A fast and efficient colocalization algorithm for identifying shared genetic risk factors across multiple traits.

Affiliation

Foley CN(1)(2), Staley JR(3)(4), Breen PG(5), Sun BB(3), Kirk PDW(6), Burgess S(6)(3), Howson JMM(3)(7)(8).
Author information:
(1)MRC Biostatistics Unit, Cambridge Institute of Public Health, University of Cambridge, Cambridge, CB2 0SR, UK. [Email]
(2)Cardiovascular Epidemiology Unit, Department of Public Health and Primary Care, University of Cambridge, Cambridge, CB1 8RN, UK. [Email]
(3)Cardiovascular Epidemiology Unit, Department of Public Health and Primary Care, University of Cambridge, Cambridge, CB1 8RN, UK.
(4)MRC Integrative Epidemiology Unit, Population Health Sciences, Bristol Medical School, University of Bristol, Bristol, UK.
(5)School of Mathematics, University of Edinburgh, Kings Buildings, Edinburgh, EH9 3JZ, UK.
(6)MRC Biostatistics Unit, Cambridge Institute of Public Health, University of Cambridge, Cambridge, CB2 0SR, UK.
(7)National Institute for Health Research Cambridge Biomedical Research Centre, University of Cambridge and Cambridge University Hospitals, Cambridge, UK.
(8)Department of Genetics, Novo Nordisk Research Centre Oxford, Oxford, UK.

Abstract

Genome-wide association studies (GWAS) have identified thousands of genomic regions affecting complex diseases.

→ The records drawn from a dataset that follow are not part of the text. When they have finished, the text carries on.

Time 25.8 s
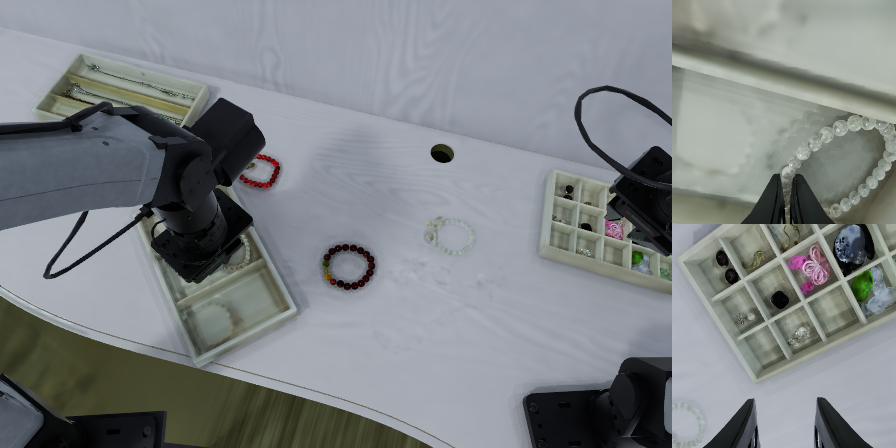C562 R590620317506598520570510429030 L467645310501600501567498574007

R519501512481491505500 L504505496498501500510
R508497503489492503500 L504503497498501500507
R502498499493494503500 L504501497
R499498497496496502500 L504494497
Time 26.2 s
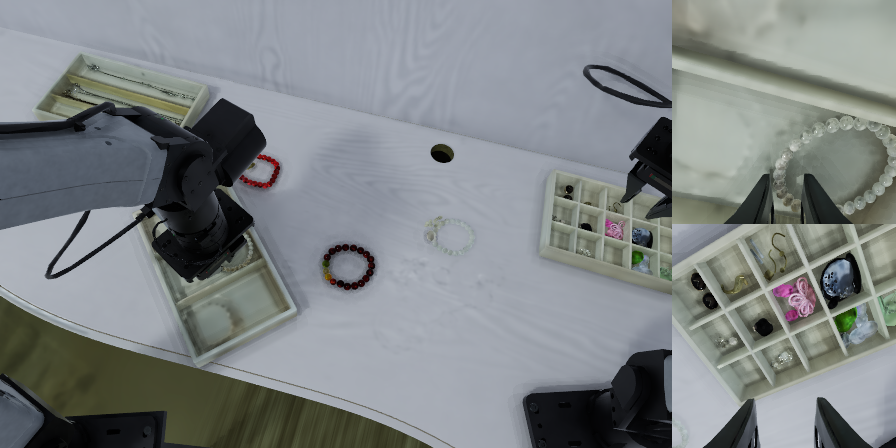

The next challenge is to elucidate the causal genes and mechanisms involved. One approach is to use statistical colocalization to assess shared genetic aetiology across multiple related traits (e.g. molecular traits, metabolic pathways and complex diseases) to identify causal pathways, prioritize causal variants and evaluate pleiotropy. We propose HyPrColoc (Hypothesis Prioritisation for multi-trait Colocalization), an efficient deterministic Bayesian algorithm using GWAS summary statistics that can detect colocalization across vast numbers of traits simultaneously (e.g. 100 traits can be jointly analysed in around 1 s). We perform a genome-wide multi-trait colocalization analysis of coronary heart disease (CHD) and fourteen related traits, identifying 43 regions in which CHD colocalized with ≥1 trait, including 5 previously unknown CHD loci. Across the 43 loci, we further integrate gene and protein expression quantitative trait loci to identify candidate causal genes.